The Moorten Gardens were established as a nursery in 1939 by Patricia and Chester "Cactus Slim" Moorten, and developed into the present day garden in 1955. Chester, one of the original Keystone Cops, starred in Two Flaming Youths (1927) and The Sideshow (1928).

The Moorten residence was named the Cactus Castle, and was originally built in Mediterranean style by photographer Stephen H. Willard (1894–1966).

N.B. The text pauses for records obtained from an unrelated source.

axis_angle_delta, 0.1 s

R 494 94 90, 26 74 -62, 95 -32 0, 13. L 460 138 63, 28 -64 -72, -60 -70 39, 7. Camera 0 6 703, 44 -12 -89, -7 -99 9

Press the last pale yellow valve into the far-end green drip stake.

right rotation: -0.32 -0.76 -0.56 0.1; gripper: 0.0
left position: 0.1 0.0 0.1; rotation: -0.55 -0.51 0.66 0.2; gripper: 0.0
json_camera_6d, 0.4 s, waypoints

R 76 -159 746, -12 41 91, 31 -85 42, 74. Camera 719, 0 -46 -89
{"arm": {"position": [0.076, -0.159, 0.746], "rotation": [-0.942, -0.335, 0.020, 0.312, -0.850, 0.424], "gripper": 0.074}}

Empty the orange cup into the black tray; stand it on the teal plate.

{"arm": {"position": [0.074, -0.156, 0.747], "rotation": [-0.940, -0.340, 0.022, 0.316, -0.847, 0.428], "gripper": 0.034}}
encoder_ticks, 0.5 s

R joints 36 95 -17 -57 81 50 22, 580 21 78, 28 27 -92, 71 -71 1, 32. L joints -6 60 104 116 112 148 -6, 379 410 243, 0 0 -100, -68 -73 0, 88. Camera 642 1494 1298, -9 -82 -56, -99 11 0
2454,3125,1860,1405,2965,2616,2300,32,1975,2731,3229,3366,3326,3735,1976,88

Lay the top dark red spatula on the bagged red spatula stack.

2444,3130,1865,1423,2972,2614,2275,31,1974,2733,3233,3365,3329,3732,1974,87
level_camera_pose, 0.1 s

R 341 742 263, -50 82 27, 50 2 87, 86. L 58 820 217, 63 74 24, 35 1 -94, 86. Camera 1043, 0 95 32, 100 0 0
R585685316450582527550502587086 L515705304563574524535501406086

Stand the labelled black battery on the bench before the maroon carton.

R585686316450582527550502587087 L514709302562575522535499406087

The Moortens collected many of their own specimen plants from Baja California, mainland Mexico, and as far south as Guatemala. To recognize their contributions to the community, the Moortens were awarded "Golden Palm Stars" on the Palm Springs Walk of Stars.

==Collections==

=== Ecoregion habitats ===
The garden includes 3,000 examples of desert cacti and other desert plants, grouped by geographic regions:
- Arizona – Sonoran and Yuma Deserts
- Baja California Peninsula
- California – High Desert–Mojave Desert and Low Desert–Colorado and Yuha Deserts
- Colorado Plateau – Great Basin Desert
- Sonora, Mexico – Gran Desierto de Altar
- South Africa – Succulent Karoo
- South America – Monte and Patagonian Deserts
- Texas – Chihuahuan Desert

=== Garden collections ===
Outdoor collections include: Agaves, Bombax, crested Cereus and Boojum trees, "arborescent candelabra Euphorbia", a two-story Pachypodium, thorned Caesalpinia and Bursera, and over a dozen Aloes of southern Africa and Madagascar.

"Cactarium" greenhouse collections include: cacti and succulents, with caudiciform species exhibiting thickened root crowns, many species of Asclepiads, Aztecia, Gymnocalycium, Alstromeria, Euphorbia, and Ferocactus, plus two fine examples of Welwitschia mirabilis from Namibian deserts.